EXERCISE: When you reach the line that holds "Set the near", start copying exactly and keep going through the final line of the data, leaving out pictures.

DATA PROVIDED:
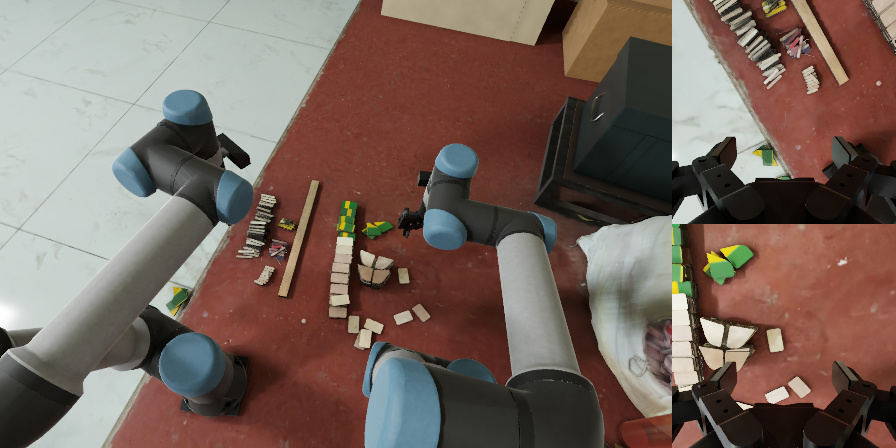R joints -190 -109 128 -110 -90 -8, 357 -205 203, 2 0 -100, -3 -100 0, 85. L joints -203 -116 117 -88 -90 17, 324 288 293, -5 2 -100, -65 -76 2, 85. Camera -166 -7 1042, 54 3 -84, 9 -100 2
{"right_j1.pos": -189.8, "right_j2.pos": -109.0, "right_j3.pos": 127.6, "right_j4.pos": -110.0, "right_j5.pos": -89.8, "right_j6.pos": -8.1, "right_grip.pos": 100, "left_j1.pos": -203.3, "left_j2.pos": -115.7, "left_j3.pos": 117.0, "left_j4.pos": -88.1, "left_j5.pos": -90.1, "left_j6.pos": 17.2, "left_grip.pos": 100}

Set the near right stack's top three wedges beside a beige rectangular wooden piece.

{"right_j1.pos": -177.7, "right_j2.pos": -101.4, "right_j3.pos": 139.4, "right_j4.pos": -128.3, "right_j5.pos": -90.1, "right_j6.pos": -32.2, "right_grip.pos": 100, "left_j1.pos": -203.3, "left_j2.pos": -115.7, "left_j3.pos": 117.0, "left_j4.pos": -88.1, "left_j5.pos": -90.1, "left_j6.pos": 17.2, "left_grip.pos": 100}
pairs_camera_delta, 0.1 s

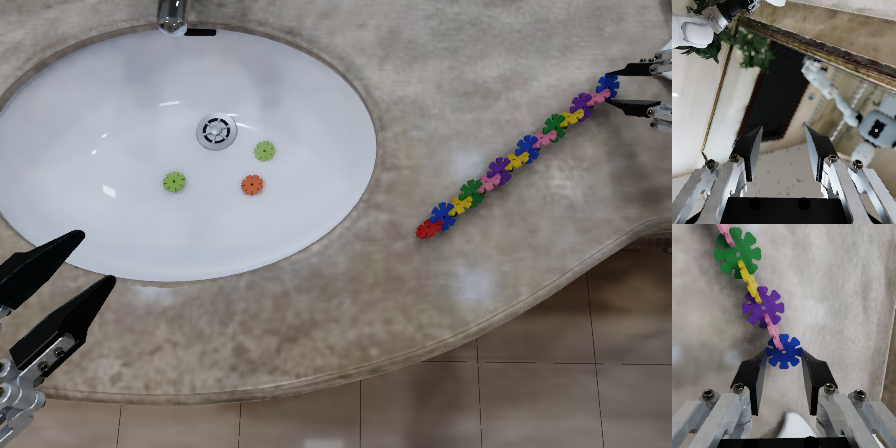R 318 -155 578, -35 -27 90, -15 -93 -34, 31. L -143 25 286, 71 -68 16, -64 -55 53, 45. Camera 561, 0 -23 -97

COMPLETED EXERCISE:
Set the near right stack's top three wedges beside a beige rectangular wooden piece.

{"right_j1.pos": -177.7, "right_j2.pos": -101.4, "right_j3.pos": 139.4, "right_j4.pos": -128.3, "right_j5.pos": -90.1, "right_j6.pos": -32.2, "right_grip.pos": 100, "left_j1.pos": -203.3, "left_j2.pos": -115.7, "left_j3.pos": 117.0, "left_j4.pos": -88.1, "left_j5.pos": -90.1, "left_j6.pos": 17.2, "left_grip.pos": 100}
pairs_camera_delta, 0.1 s

R 318 -155 578, -35 -27 90, -15 -93 -34, 31. L -143 25 286, 71 -68 16, -64 -55 53, 45. Camera 561, 0 -23 -97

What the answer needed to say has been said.